A Merchant Banker shall not make untrue statement or suppress any

material fact in any documents, reports or information furnished to the Board. A Merchant Banker shall ensure that the Board is promptly informed about any action, legal proceedings etc., initiated against it in respect of material breach or non compliance by it, of any law, rules, regulations, directions of the Board or of any other regulatory body. A Merchant Banker shall ensure that good corporate policies and corporate governance are in place.

SEBI's new takeover code better than the earlier one :


While the formal takeover code has been in place since

1997, SEBI constituted a Takeover Regulation Advisory Committee in September 2009 to review the extant norms and make them more relevant for the present day scenario. While the committee submitted its report in July 2010, SEBI has, subsequent to its internal deliberations, taken up most of the recommendations and made sweeping changes to the old norms. To start with, the trigger point for open offer is increased from 15 per cent level to 25 per cent and the open offer size, after the 25 per cent trigger is hit, is enhanced from the current 20 per cent to 26 per cent. With the new trigger of 25 per cent, a potential acquirer can continue making creeping acquisition of an additional 10 per cent stake in the target company.

What the committee proposed originally :

Take the case of Hotel Leela Ventures, where ITC currently

holds 14.5 per cent stake. Under the new norms, ITC can hike its stake by another 10 per cent and still stay away from making an open offer for additional 26 per cent as would be required now. More interesting would be the case of EIH Ltd - the hospitality company which owns and operates the Oberoi chain of hotels - wherein Reliance and ITC are currently holding 14.5 per cent stake each. However, if an acquirer acquires at least 25 per cent stake in a company, then he has to come out with minimum 26 per cent open offer. This will result in making an acquirer ending up with "controlling" 51 per cent stake in the target company.

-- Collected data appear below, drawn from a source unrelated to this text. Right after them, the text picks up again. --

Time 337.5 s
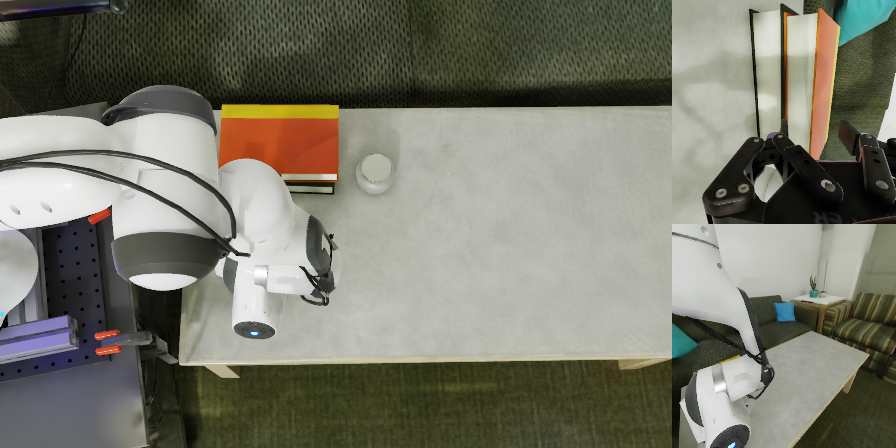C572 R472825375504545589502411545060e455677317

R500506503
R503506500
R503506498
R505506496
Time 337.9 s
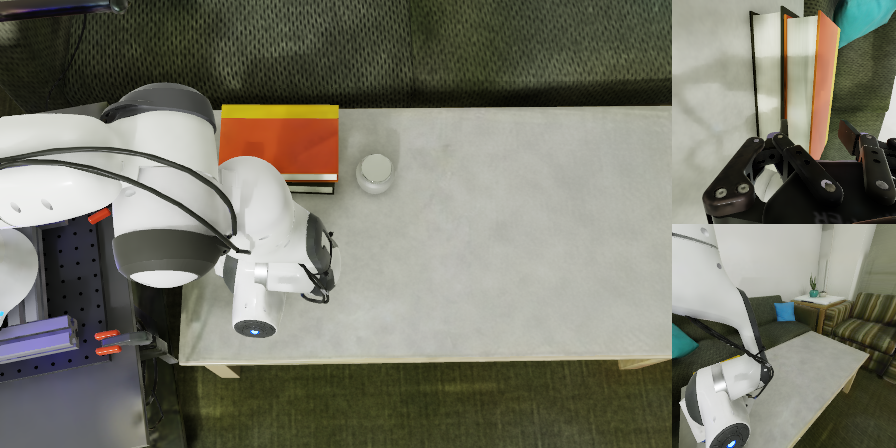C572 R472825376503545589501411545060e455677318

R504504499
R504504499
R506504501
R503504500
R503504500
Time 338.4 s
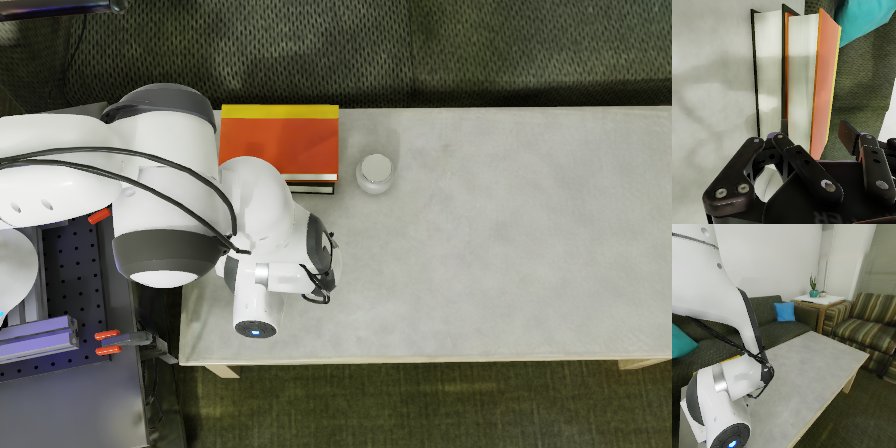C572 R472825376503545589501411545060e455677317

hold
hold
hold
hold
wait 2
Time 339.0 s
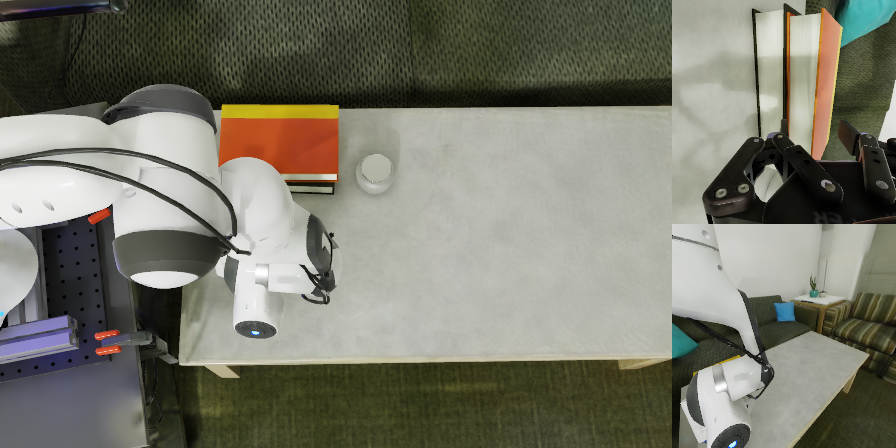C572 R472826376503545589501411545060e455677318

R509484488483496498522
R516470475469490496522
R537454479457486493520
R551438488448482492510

The intent behind a revised Takeover Code : The revised norms will change the dynamics of mergers and acquisitions in India. However, the revisions are not as dynamic as proposed by Takeover Committee, which proposed an open offer size of 100 per cent after the trigger was hit. Had the 100 per cent norm been implemented, it would have freed up other shareholders off the company though the acquirer company would have had to be additionally "serious" and commit more money than otherwise. However, even under the current norms the cost of acquisitions goes up substantially. Because earlier after the 15 per cent trigger, the acquirer had to seek another 20 per cent and hold a cumulative 35 per cent in the target company. The cost would now be higher as the acquirer needs to hold 51 per cent subsequent to the open offer.

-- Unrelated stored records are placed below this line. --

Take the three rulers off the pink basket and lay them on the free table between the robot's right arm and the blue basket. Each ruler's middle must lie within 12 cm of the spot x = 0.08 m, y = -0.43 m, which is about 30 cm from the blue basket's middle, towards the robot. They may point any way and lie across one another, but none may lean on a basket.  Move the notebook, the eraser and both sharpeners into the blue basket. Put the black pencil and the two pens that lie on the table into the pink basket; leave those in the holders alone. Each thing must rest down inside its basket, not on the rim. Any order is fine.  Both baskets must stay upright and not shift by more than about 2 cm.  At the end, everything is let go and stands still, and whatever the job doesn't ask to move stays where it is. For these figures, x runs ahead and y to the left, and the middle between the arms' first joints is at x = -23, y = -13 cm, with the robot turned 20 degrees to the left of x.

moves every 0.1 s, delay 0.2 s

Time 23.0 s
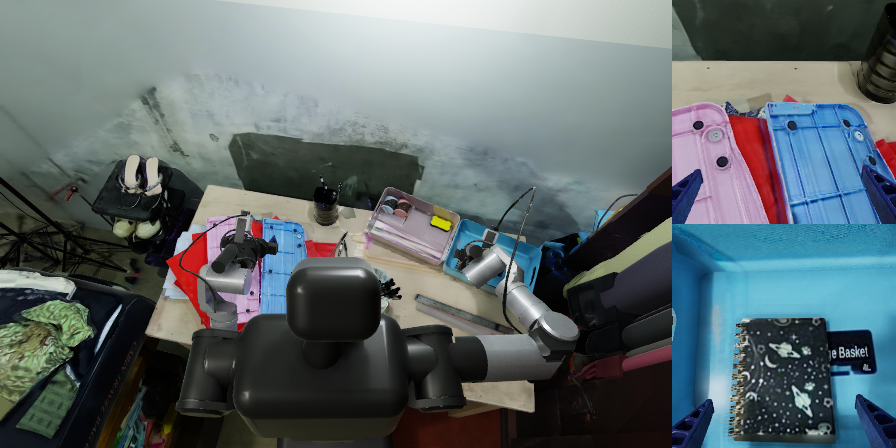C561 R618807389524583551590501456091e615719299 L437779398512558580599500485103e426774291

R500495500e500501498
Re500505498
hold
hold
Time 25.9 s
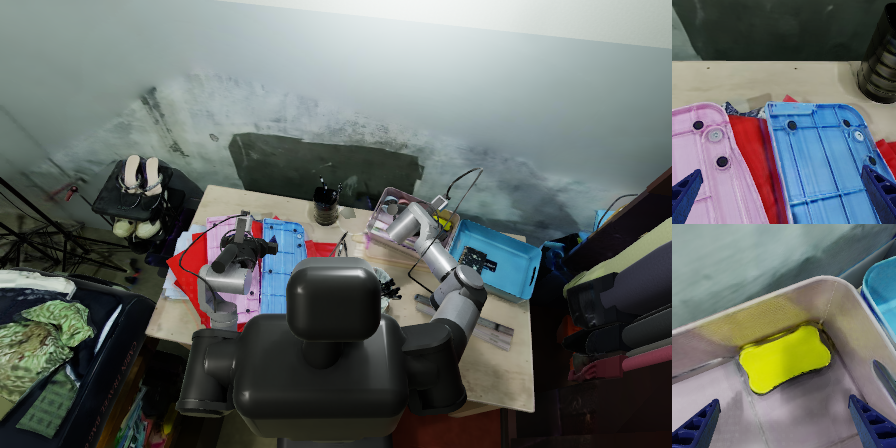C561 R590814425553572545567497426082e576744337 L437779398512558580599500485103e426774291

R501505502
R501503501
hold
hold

For smaller investors, removal of non-compete fees which is in

line with Takeover Committee recommendations, is good news.

Undoubtedly the new code will herald an era of aggressive corporate wars. Promoters can no longer sit idle with minority holding. They have to put there money into the equities of companies they wish to retain. Tatas and Birlas and more companies and big business tycoons should watch out, because the game will get tough!